御曹司の溺甘庇護欲が最愛妻と双子を取り戻す
「実は結婚を考えている女性がいるんだ。そのうち紹介するから、見合い話は二度ともってこないでくれ」

母が目を丸くした。

「恋人がいるなら早く言いなさいよ。どちらのお嬢さんなの? 名前は?」

渚は胸を張って紹介できる素晴らしい女性だが、肩書第一の母には慎重になる。

「そのうちと言っただろ。これから外出するんだ。忙しいから出ていってくれ」

母を追い出してひとりになると、ため息をついた。

執務椅子に座り、私用の携帯から猿渡にメッセージを送る。

【母に恋人がいることを話した。
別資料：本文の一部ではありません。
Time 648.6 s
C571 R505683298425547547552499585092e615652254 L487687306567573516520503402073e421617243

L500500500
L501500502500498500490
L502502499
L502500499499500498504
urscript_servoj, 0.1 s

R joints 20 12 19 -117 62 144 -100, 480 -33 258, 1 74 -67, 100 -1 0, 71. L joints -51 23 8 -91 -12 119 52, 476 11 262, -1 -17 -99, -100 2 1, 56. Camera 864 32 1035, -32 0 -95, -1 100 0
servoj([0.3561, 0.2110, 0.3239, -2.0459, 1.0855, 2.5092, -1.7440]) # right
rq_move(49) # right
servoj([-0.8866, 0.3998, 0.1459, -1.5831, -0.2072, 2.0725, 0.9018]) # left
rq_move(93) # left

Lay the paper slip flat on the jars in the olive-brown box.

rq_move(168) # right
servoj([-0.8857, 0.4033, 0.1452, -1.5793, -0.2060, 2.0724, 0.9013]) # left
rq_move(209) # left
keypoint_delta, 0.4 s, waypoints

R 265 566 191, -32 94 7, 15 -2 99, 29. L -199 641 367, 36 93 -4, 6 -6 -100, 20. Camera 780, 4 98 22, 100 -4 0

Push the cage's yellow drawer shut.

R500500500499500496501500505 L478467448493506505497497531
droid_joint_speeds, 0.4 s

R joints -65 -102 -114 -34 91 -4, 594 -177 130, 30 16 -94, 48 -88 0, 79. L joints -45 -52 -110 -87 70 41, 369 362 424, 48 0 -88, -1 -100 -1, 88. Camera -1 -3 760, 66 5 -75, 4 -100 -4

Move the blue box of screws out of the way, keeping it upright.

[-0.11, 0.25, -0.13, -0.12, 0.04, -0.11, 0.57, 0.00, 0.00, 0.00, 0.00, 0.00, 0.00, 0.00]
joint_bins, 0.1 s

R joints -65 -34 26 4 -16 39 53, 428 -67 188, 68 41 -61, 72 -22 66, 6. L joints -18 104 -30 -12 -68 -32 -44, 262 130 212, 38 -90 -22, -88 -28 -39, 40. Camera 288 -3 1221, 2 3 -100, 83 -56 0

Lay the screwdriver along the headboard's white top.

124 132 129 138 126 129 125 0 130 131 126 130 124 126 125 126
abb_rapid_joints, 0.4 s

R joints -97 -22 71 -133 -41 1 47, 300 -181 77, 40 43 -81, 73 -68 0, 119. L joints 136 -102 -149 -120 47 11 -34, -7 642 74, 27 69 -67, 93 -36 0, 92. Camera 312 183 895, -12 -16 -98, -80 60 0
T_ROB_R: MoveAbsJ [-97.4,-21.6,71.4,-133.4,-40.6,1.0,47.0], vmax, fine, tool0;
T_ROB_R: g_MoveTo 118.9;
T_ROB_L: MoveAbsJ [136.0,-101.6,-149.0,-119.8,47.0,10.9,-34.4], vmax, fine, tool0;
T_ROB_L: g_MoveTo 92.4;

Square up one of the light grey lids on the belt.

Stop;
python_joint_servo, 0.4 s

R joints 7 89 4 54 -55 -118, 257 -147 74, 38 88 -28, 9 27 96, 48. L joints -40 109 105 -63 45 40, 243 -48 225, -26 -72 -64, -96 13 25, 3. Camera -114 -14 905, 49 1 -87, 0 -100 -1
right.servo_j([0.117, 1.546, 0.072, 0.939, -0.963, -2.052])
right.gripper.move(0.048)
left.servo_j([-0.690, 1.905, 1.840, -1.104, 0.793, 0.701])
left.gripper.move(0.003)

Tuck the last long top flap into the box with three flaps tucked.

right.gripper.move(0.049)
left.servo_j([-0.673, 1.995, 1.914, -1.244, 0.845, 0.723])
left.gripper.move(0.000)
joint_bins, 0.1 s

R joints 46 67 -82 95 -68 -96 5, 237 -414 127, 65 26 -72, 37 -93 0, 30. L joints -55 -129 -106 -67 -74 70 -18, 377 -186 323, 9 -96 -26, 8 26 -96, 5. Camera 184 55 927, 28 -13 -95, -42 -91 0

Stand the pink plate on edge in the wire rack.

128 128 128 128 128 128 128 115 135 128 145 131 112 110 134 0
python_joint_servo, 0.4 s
俺の家に押しかけてくるような気配があったら教えてほしい】

外堀を固める前に渚を母に会わせたくない。

嫁失格の烙印を押して渚を傷つけるに決まっているからだ。

一緒に暮らしているとは話していないが、自宅にいる可能性を考えて品定めに来るかもしれないので警戒が必要だ。

【いいよ。その代わり、今度お前の恋人に会わせてくれ。盛大に冷やかしてやるから】

(面白がってるな。そんなふうにいつまでものん気でいられる状況だといいが)

渚にもしばらくはインターホンが鳴っても対応しないように言っておかなければならない。